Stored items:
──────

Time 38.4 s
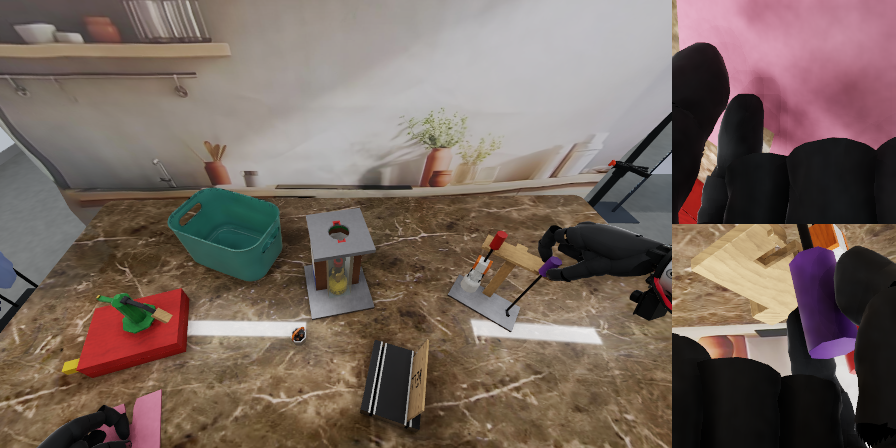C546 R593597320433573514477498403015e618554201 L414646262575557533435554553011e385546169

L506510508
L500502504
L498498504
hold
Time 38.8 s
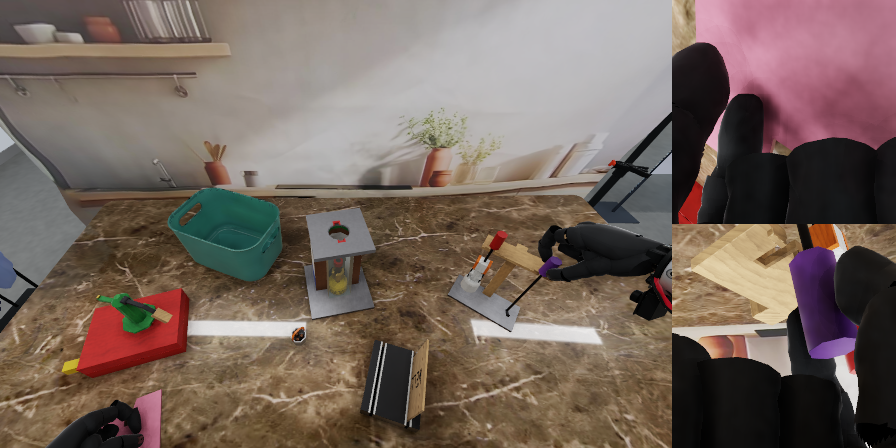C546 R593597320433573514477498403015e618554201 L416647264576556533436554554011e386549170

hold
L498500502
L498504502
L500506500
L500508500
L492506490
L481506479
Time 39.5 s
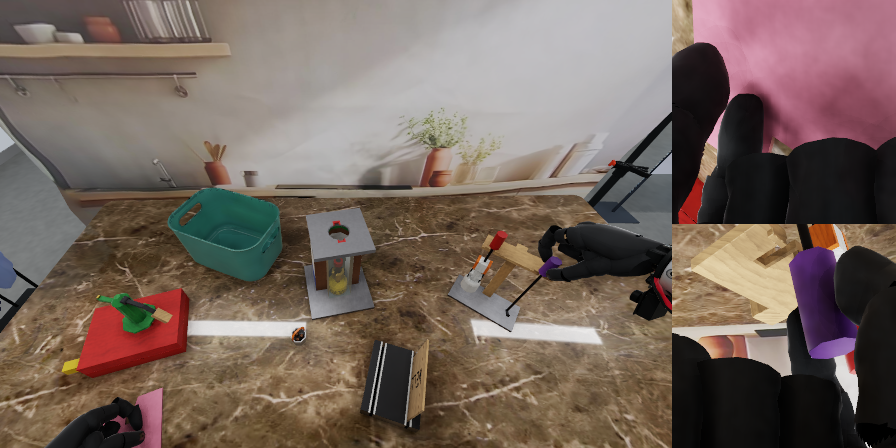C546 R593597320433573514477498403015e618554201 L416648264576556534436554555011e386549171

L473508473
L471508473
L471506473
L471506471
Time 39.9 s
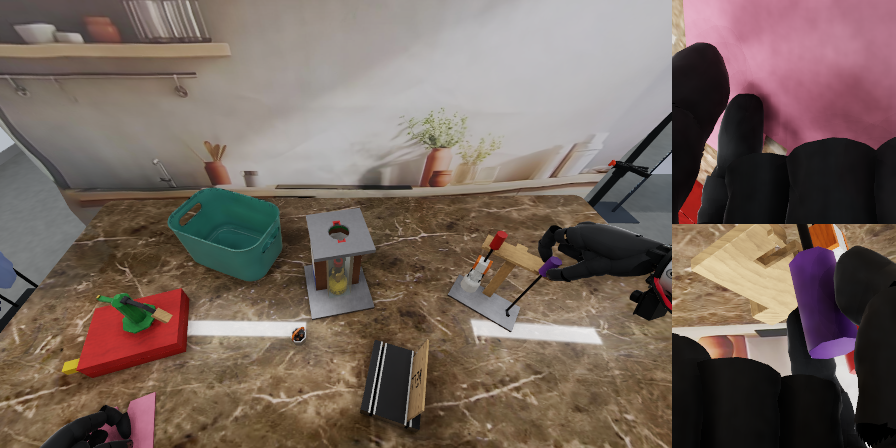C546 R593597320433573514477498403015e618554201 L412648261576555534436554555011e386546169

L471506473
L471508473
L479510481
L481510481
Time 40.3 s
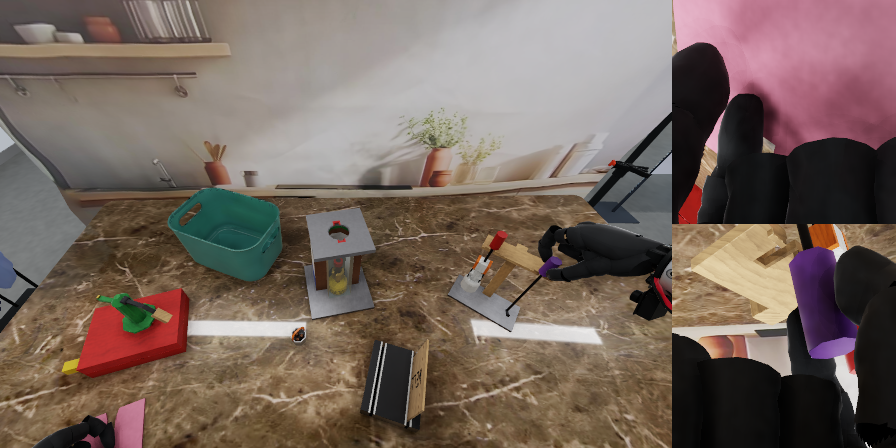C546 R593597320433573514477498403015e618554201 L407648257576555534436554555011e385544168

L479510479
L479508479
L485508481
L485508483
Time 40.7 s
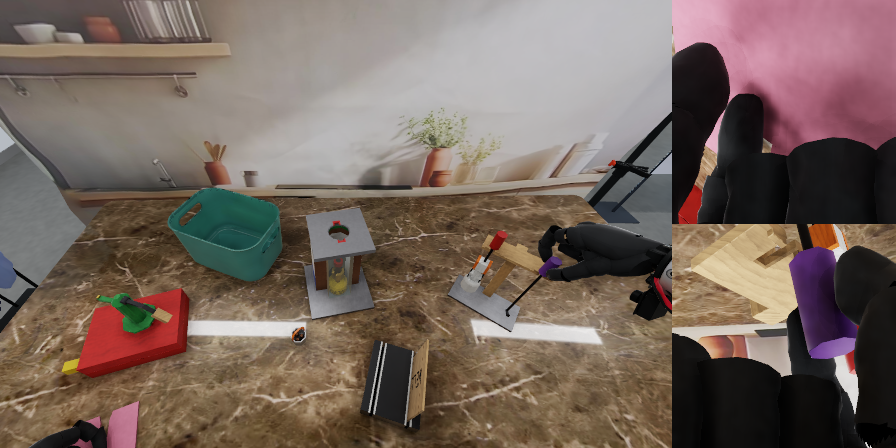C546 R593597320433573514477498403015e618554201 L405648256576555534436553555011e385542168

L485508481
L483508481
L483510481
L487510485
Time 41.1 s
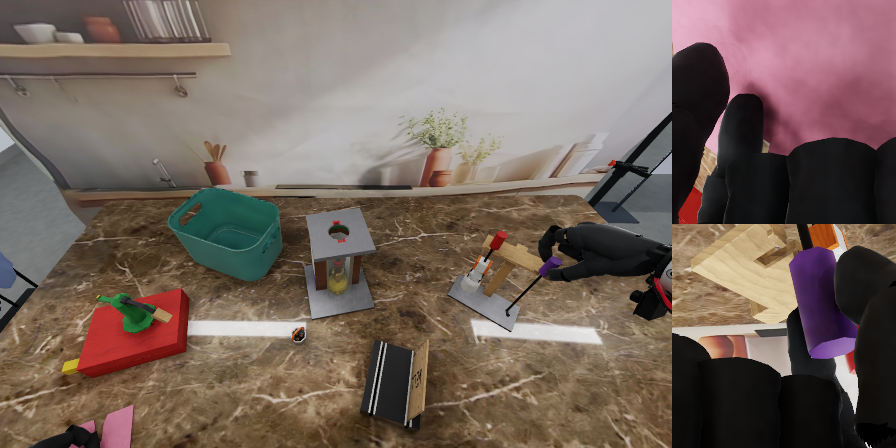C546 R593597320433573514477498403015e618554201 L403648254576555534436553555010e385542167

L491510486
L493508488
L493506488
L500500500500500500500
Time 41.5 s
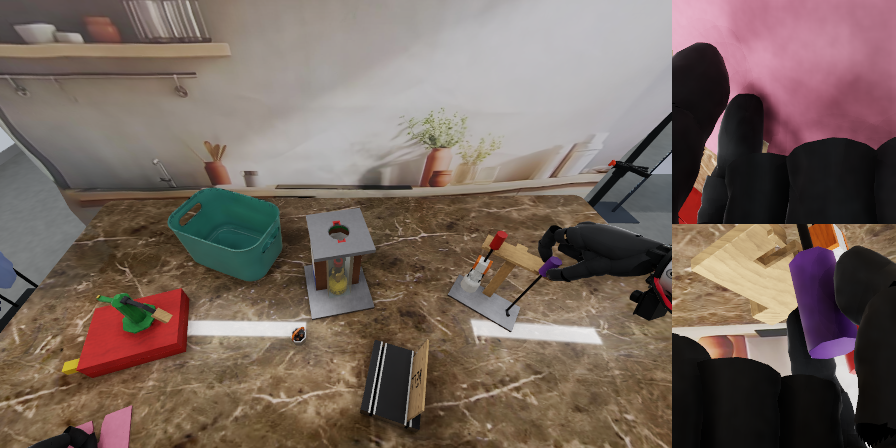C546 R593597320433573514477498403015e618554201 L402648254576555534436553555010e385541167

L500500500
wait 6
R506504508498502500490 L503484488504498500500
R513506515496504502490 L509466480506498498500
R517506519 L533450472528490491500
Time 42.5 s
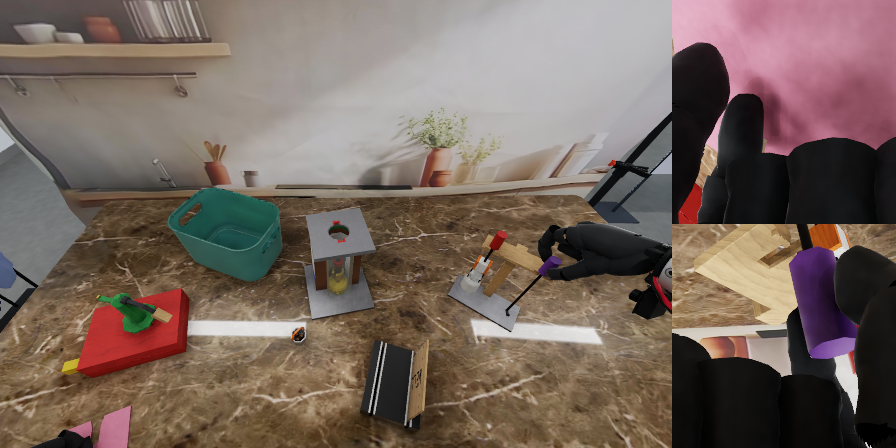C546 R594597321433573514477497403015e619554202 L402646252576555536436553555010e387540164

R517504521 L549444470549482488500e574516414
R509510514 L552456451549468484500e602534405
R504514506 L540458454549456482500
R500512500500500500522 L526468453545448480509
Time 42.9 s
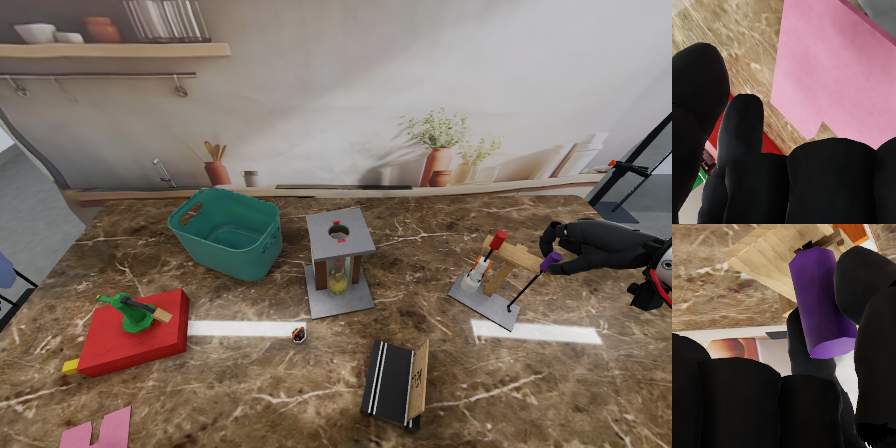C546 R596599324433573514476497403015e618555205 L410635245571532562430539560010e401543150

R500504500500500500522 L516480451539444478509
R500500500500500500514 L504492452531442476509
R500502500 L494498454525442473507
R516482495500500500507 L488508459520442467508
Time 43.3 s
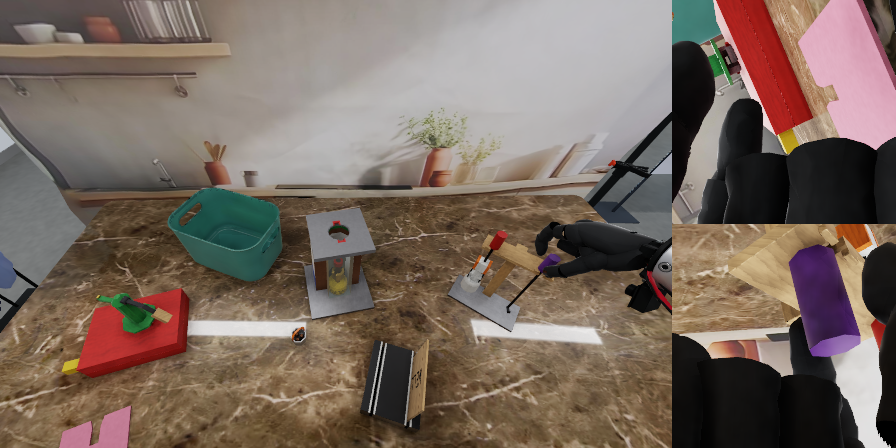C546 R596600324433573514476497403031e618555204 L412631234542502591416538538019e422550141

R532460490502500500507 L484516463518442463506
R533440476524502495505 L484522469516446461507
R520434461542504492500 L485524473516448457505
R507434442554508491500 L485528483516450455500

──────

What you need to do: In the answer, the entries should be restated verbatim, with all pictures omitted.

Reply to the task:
Time 38.4 s
C546 R593597320433573514477498403015e618554201 L414646262575557533435554553011e385546169

L506510508
L500502504
L498498504
hold
Time 38.8 s
C546 R593597320433573514477498403015e618554201 L416647264576556533436554554011e386549170

hold
L498500502
L498504502
L500506500
L500508500
L492506490
L481506479
Time 39.5 s
C546 R593597320433573514477498403015e618554201 L416648264576556534436554555011e386549171

L473508473
L471508473
L471506473
L471506471
Time 39.9 s
C546 R593597320433573514477498403015e618554201 L412648261576555534436554555011e386546169

L471506473
L471508473
L479510481
L481510481
Time 40.3 s
C546 R593597320433573514477498403015e618554201 L407648257576555534436554555011e385544168

L479510479
L479508479
L485508481
L485508483
Time 40.7 s
C546 R593597320433573514477498403015e618554201 L405648256576555534436553555011e385542168

L485508481
L483508481
L483510481
L487510485
Time 41.1 s
C546 R593597320433573514477498403015e618554201 L403648254576555534436553555010e385542167

L491510486
L493508488
L493506488
L500500500500500500500
Time 41.5 s
C546 R593597320433573514477498403015e618554201 L402648254576555534436553555010e385541167

L500500500
wait 6
R506504508498502500490 L503484488504498500500
R513506515496504502490 L509466480506498498500
R517506519 L533450472528490491500
Time 42.5 s
C546 R594597321433573514477497403015e619554202 L402646252576555536436553555010e387540164

R517504521 L549444470549482488500e574516414
R509510514 L552456451549468484500e602534405
R504514506 L540458454549456482500
R500512500500500500522 L526468453545448480509
Time 42.9 s
C546 R596599324433573514476497403015e618555205 L410635245571532562430539560010e401543150

R500504500500500500522 L516480451539444478509
R500500500500500500514 L504492452531442476509
R500502500 L494498454525442473507
R516482495500500500507 L488508459520442467508
Time 43.3 s
C546 R596600324433573514476497403031e618555204 L412631234542502591416538538019e422550141

R532460490502500500507 L484516463518442463506
R533440476524502495505 L484522469516446461507
R520434461542504492500 L485524473516448457505
R507434442554508491500 L485528483516450455500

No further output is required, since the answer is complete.